Memorials to the Events of 9/11

"Spontaneous Memorial in Union Square"

Nathan Blaney, Image #216,
The September 11 Digital Archive, 12 April 2002
http://911digitalarchive.org/images/details/216
At 8:48 A.M. on September 11th, 2001, American Airlines Flight 11 crashed into One World Trade Center, the north tower. At 9:03 A.M., United Airlines Flight 175 crashed into Two World Trade Center, the south tower. By 10:30, both towers had collapsed in a cloud of smoke and debris, witnessed by a global television audience.

American embassies around the world immediately became the sites for spontaneous memorials in a massive outpouring of emotion.

Why were people around the world so deeply and immediately engaged in America’s tragedy?

On Saturday the 15th, the official number of missing in New York City was raised to 4,972. It was days before the number of people unaccounted for finally dropped below 3,000.

In those first days of terrible uncertainty, the family and friends of missing people papered sections of New York with posters of their loved ones, a new development in spontaneous memorials that was investigated by Marshall Sella in one of our resource materials. The article, “Missing: How a Grief Ritual is Born,” appeared in the New York Times Magazine on October 7, 2001.

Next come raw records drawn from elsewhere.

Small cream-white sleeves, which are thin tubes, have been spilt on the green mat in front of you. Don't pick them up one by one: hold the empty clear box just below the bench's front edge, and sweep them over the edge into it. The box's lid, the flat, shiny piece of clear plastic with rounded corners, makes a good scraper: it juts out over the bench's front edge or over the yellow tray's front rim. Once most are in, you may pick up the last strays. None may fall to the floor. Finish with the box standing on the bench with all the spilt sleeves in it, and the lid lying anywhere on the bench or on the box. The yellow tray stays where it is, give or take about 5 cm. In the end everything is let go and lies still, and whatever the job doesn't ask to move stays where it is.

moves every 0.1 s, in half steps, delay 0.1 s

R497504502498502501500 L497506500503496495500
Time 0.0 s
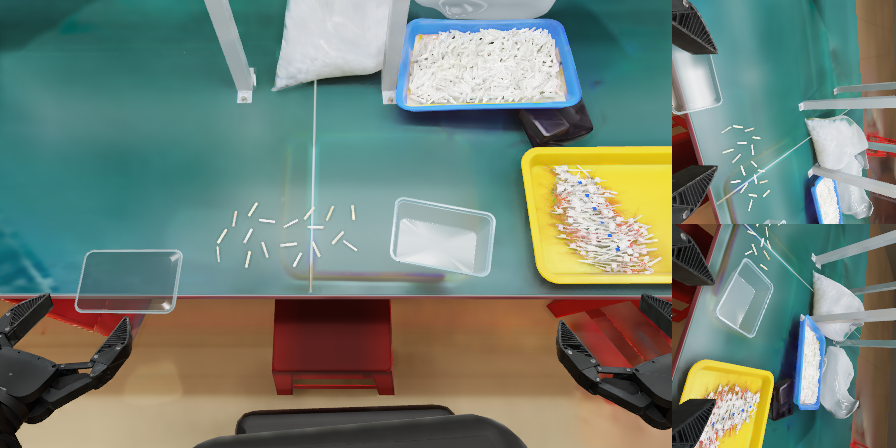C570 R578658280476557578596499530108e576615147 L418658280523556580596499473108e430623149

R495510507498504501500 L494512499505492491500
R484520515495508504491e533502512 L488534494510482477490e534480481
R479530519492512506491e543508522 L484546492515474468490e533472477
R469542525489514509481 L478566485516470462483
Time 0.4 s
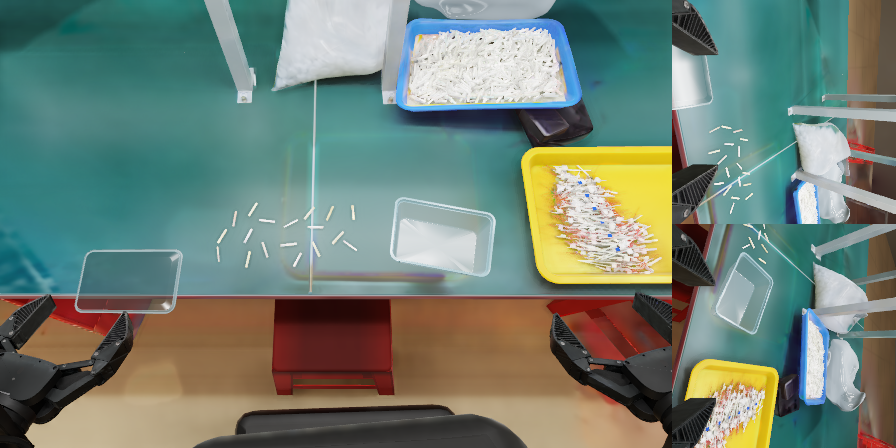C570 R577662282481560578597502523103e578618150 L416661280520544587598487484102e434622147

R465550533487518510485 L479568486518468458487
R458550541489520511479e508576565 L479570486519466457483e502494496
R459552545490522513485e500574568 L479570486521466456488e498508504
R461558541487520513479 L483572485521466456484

Sella traced the evolution of the posters through several transformations. Initially they were a frantic effort to gain any possible information from hospitals, co-workers, or rescue workers. Then the posters began to include increasingly detailed physical descriptions, apparently to make identification of bodies possible. In a final evolution, some posters began to address the missing people directly in the way that Magdalia Rivera's school friends and neighbor wrote to her on the tree near where she was killed in Cambridge, Massachusetts (See the Introduction to Spontaneous Memorials).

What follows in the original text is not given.